ABSTRACT

The Revenger’s Tragedy, first staged in 1606 at the Globe and printed anonymously in a quarto in 1607, is a peculiar text. Several critics over the years have singled out the play for its idiosyncratic artistic merit, even while drawing sharp qualifications about its relative merit when weighed against other tragedies in the same genre. Its unique energy of language and relentless theatrical pacing have been roundly praised, but its underlying poetic and thematic effects remain mooted. Like many other Jacobean tragedies of its time, its profounder effects arise from its conscious response to earlier Elizabethan models. It is a deeply competitive play, competing at once with Marlowe, Shakespeare and Marston, laying claim to novelty in its irreverent handling of stock themes and images taken from these loftier precursors.

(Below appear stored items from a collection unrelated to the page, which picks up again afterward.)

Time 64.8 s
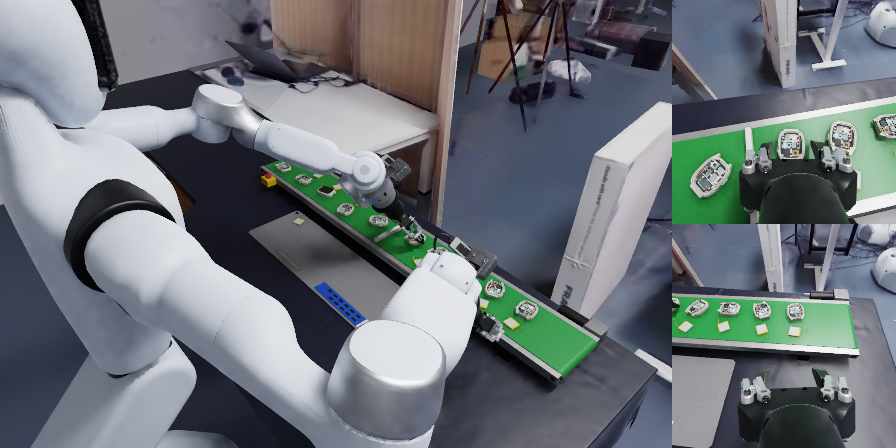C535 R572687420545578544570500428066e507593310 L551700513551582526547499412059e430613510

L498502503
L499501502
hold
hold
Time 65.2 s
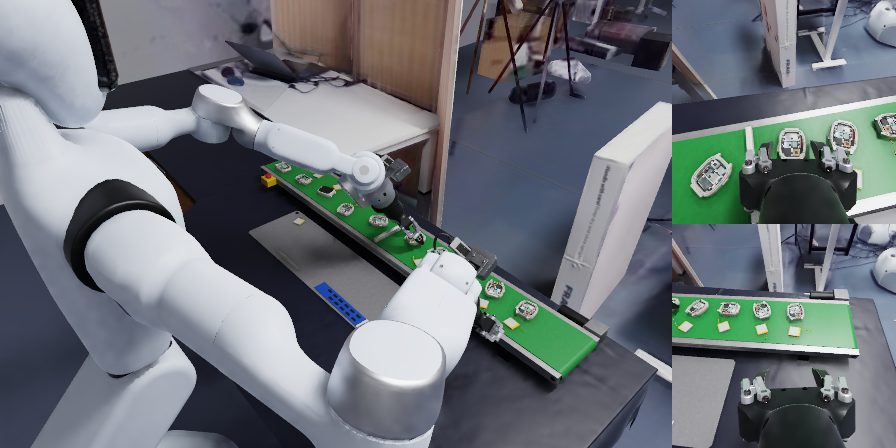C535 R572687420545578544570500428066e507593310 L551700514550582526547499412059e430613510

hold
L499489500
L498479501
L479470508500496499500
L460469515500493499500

The little criticism that there is on the play, however, has shifted in emphasis from considering more narrow dramaturgical and literary questions of influence to look at the play’s wider debts to socio-historical influence. Indeed most recent introductions to scholarly editions of Jacobean revenge drama in general, and The Revenger’s Tragedy in particular, gloss the play’s grotesque meditation on the abuses of power as symptomatic of the great change in culture that swept the English court during the early years of James I’s reign. 1 But to insist too strongly on the socio-historical context is to risk suggesting that the resulting spectacle of violence and transgression owes everything to a certain Jacobean zeitgeist and very little to more immediate artistic influences. The distinction is a false one. The theatrical legacy of Marlowe, Shakespeare and Marston is itself deeply implicated in the wider cultural-literary context within which the next generation of Jacobean playwrights operated, and which accounts therefore for much of what makes Jacobean drama so distinct by comparison.